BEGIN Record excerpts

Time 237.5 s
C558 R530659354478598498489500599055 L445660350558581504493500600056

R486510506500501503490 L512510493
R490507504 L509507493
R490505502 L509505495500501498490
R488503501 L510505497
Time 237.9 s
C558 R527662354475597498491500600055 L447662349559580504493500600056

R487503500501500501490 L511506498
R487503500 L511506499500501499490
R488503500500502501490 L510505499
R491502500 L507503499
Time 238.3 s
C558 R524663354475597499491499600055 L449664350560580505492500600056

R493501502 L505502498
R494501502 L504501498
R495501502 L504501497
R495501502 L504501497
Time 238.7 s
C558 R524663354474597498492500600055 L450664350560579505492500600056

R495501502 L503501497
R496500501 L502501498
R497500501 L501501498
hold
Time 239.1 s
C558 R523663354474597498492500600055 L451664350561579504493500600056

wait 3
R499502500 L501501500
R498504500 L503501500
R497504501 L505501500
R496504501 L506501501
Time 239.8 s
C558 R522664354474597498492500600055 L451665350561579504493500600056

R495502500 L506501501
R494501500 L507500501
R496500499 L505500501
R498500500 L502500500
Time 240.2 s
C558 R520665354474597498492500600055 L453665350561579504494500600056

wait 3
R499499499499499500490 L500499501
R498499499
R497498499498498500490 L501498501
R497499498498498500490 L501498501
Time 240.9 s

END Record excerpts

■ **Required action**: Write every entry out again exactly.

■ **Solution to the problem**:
Time 237.5 s
C558 R530659354478598498489500599055 L445660350558581504493500600056

R486510506500501503490 L512510493
R490507504 L509507493
R490505502 L509505495500501498490
R488503501 L510505497
Time 237.9 s
C558 R527662354475597498491500600055 L447662349559580504493500600056

R487503500501500501490 L511506498
R487503500 L511506499500501499490
R488503500500502501490 L510505499
R491502500 L507503499
Time 238.3 s
C558 R524663354475597499491499600055 L449664350560580505492500600056

R493501502 L505502498
R494501502 L504501498
R495501502 L504501497
R495501502 L504501497
Time 238.7 s
C558 R524663354474597498492500600055 L450664350560579505492500600056

R495501502 L503501497
R496500501 L502501498
R497500501 L501501498
hold
Time 239.1 s
C558 R523663354474597498492500600055 L451664350561579504493500600056

wait 3
R499502500 L501501500
R498504500 L503501500
R497504501 L505501500
R496504501 L506501501
Time 239.8 s
C558 R522664354474597498492500600055 L451665350561579504493500600056

R495502500 L506501501
R494501500 L507500501
R496500499 L505500501
R498500500 L502500500
Time 240.2 s
C558 R520665354474597498492500600055 L453665350561579504494500600056

wait 3
R499499499499499500490 L500499501
R498499499
R497498499498498500490 L501498501
R497499498498498500490 L501498501
Time 240.9 s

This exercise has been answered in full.